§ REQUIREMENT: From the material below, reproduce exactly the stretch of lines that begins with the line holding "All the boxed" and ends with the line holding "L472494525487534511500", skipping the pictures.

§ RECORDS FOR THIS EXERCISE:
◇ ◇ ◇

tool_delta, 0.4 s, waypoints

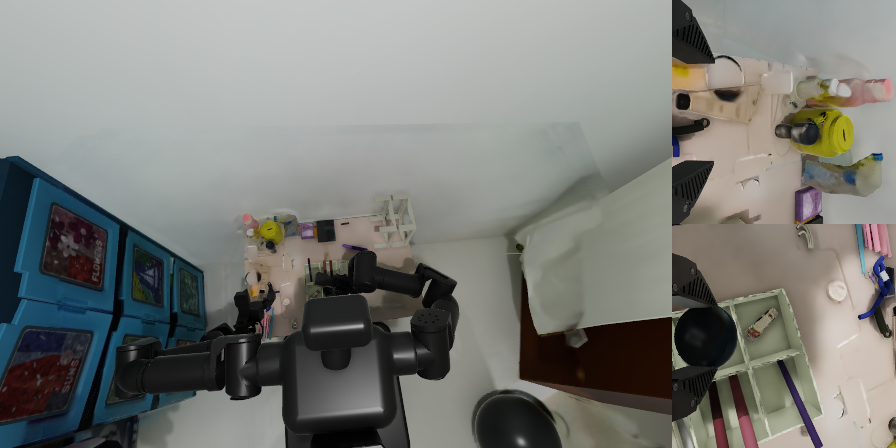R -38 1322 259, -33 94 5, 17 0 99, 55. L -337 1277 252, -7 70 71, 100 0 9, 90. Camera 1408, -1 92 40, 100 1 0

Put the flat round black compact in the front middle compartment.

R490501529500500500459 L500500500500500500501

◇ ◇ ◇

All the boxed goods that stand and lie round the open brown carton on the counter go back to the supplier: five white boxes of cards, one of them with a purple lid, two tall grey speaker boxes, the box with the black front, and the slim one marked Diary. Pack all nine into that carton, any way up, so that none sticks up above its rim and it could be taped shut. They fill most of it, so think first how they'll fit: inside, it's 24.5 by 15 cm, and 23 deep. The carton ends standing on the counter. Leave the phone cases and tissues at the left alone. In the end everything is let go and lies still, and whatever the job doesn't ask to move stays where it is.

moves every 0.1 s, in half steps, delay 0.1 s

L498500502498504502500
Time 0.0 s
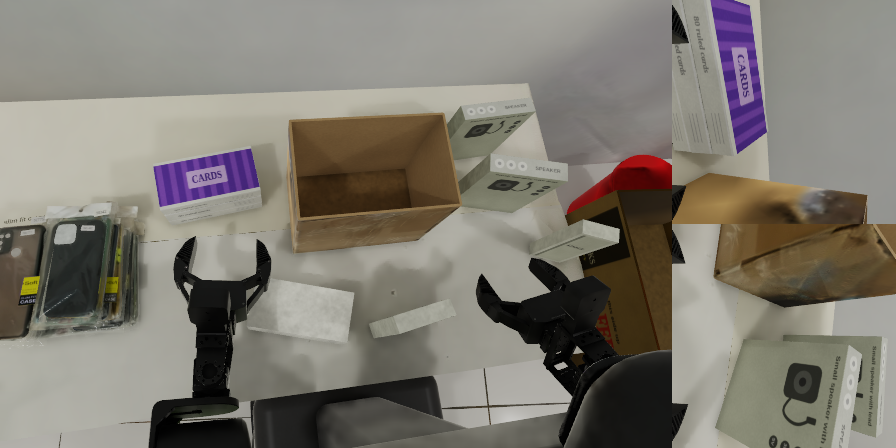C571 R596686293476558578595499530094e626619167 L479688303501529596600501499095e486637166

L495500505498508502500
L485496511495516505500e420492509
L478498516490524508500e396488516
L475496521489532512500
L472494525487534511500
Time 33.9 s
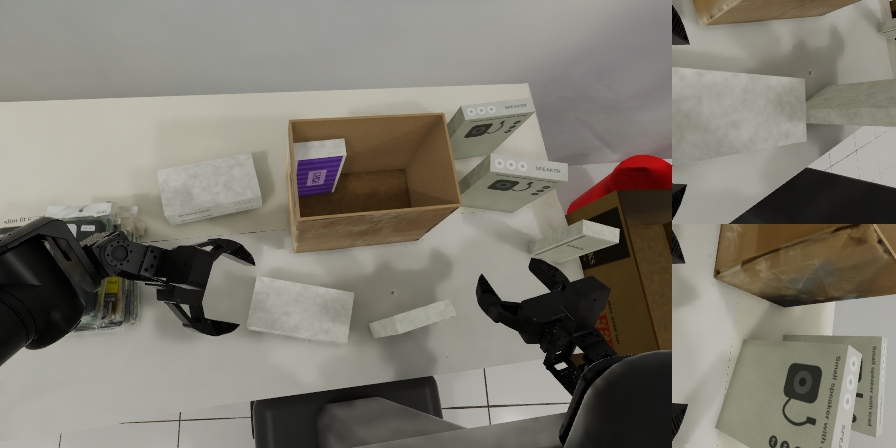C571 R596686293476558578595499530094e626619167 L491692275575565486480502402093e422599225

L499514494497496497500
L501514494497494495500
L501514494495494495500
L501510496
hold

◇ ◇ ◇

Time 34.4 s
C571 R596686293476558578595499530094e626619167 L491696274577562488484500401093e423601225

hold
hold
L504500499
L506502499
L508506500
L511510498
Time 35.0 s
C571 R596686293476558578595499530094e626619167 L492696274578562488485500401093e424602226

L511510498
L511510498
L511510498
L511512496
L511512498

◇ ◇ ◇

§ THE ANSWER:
All the boxed goods that stand and lie round the open brown carton on the counter go back to the supplier: five white boxes of cards, one of them with a purple lid, two tall grey speaker boxes, the box with the black front, and the slim one marked Diary. Pack all nine into that carton, any way up, so that none sticks up above its rim and it could be taped shut. They fill most of it, so think first how they'll fit: inside, it's 24.5 by 15 cm, and 23 deep. The carton ends standing on the counter. Leave the phone cases and tissues at the left alone. In the end everything is let go and lies still, and whatever the job doesn't ask to move stays where it is.

moves every 0.1 s, in half steps, delay 0.1 s

L498500502498504502500
Time 0.0 s
C571 R596686293476558578595499530094e626619167 L479688303501529596600501499095e486637166

L495500505498508502500
L485496511495516505500e420492509
L478498516490524508500e396488516
L475496521489532512500
L472494525487534511500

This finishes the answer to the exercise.